Tommy and his mother never saw eye-to-eye on what “picked-up” meant, but he was pretty sure he knew what the minimum was, and that’s what he set his sights on. He straightened a few magazines, put the remote next to the TV, and put some pillows back on the couch. Then he got a rag and a can of spray. He had argued with his mother that “picking up” did not include dusting, but he had lost that battle a long time ago. In fact, he had lost is several times. She had countered with “You know what I meant,” which he had learned the hard way was code for “This is not a discussion.” Amy Bryant was a patient and indulgent mother, but the prospect of visitors dried up her patience and shifted her indulgence to her guests.

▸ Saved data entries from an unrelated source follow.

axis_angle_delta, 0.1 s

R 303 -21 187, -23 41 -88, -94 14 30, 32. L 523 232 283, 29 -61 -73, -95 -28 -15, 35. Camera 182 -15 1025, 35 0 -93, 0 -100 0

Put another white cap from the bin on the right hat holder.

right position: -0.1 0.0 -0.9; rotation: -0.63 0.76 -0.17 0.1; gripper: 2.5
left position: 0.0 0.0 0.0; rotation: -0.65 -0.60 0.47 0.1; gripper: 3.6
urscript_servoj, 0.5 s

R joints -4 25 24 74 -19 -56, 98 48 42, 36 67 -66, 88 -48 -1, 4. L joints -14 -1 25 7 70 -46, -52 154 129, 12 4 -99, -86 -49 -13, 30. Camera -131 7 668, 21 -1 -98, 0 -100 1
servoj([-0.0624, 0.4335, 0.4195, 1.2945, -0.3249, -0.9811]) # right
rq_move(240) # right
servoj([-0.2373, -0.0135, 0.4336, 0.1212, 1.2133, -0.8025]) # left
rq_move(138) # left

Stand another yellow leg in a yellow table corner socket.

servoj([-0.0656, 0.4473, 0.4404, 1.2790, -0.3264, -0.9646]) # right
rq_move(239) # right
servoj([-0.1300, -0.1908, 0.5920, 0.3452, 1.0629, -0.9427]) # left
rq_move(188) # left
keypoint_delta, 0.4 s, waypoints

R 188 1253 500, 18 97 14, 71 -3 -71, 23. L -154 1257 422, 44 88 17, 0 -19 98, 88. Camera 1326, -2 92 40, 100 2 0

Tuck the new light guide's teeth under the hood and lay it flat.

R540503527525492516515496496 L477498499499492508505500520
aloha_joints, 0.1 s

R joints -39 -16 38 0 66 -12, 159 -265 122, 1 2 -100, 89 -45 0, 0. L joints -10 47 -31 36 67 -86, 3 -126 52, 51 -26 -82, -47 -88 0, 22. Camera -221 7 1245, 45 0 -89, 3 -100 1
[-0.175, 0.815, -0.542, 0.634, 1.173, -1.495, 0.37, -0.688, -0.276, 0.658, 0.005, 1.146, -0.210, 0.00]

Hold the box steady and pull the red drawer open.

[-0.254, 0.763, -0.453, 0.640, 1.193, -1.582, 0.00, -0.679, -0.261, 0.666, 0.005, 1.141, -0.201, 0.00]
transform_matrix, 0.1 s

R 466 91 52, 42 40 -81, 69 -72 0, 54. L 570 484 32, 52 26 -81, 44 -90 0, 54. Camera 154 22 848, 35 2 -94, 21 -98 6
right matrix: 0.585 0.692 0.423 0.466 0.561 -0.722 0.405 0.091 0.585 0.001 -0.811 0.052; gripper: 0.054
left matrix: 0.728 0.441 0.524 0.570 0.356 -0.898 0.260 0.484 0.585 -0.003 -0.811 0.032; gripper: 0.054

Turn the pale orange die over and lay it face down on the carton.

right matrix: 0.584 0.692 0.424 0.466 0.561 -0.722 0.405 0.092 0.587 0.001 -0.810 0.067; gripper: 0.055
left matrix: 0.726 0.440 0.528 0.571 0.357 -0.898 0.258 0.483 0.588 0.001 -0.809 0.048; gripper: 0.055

The mechanicalness of dusting, at least the way Tommy did it, left a space in his brain that was easily filled with daydreams. Dusting brought on thoughts he had been trying to avoid. The idea of being in the same room as Anne Homer brought back the jitters. Not because he disliked her, it was more that he idolized her. Her very presence made him feel small. She was everything he was not. In Tommy’s eyes, she was everything the rest of humanity was not. She was beautiful, she was smart, she was athletic, she was popular, and unlike her friends, she was unfailingly nice. She was perfect. When his mind really went free he thought she must be an angel. His real mind, the one he had some control over, knew that those thoughts were just his imagination running wild, but still he wondered how this one person could be so different from everyone else in the world.